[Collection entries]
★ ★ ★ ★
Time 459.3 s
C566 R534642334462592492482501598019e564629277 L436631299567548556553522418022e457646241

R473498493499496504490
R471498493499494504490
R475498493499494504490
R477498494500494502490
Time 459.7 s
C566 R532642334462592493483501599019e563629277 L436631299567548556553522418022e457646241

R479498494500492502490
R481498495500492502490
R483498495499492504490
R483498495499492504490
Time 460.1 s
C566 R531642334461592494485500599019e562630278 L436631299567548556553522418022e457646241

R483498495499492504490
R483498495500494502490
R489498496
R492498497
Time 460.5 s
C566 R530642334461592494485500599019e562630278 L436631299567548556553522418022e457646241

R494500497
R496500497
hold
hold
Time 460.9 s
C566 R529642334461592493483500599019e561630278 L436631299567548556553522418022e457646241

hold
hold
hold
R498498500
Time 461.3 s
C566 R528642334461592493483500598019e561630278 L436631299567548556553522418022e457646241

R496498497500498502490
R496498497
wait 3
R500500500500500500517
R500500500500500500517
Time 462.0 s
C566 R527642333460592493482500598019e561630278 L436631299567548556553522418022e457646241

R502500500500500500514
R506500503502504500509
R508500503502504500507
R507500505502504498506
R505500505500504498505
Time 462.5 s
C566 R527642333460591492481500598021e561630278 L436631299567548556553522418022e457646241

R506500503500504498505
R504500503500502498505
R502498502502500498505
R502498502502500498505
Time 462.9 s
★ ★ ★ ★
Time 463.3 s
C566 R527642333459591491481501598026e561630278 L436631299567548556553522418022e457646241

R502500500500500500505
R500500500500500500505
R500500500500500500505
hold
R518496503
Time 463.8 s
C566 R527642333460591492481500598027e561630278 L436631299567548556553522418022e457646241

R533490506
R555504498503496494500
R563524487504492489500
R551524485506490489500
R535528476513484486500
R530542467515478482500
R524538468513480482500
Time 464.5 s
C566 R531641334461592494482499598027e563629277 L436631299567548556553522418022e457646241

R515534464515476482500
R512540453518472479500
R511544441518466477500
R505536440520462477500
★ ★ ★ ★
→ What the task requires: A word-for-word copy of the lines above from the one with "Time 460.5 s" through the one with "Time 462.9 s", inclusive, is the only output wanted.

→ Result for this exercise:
Time 460.5 s
C566 R530642334461592494485500599019e562630278 L436631299567548556553522418022e457646241

R494500497
R496500497
hold
hold
Time 460.9 s
C566 R529642334461592493483500599019e561630278 L436631299567548556553522418022e457646241

hold
hold
hold
R498498500
Time 461.3 s
C566 R528642334461592493483500598019e561630278 L436631299567548556553522418022e457646241

R496498497500498502490
R496498497
wait 3
R500500500500500500517
R500500500500500500517
Time 462.0 s
C566 R527642333460592493482500598019e561630278 L436631299567548556553522418022e457646241

R502500500500500500514
R506500503502504500509
R508500503502504500507
R507500505502504498506
R505500505500504498505
Time 462.5 s
C566 R527642333460591492481500598021e561630278 L436631299567548556553522418022e457646241

R506500503500504498505
R504500503500502498505
R502498502502500498505
R502498502502500498505
Time 462.9 s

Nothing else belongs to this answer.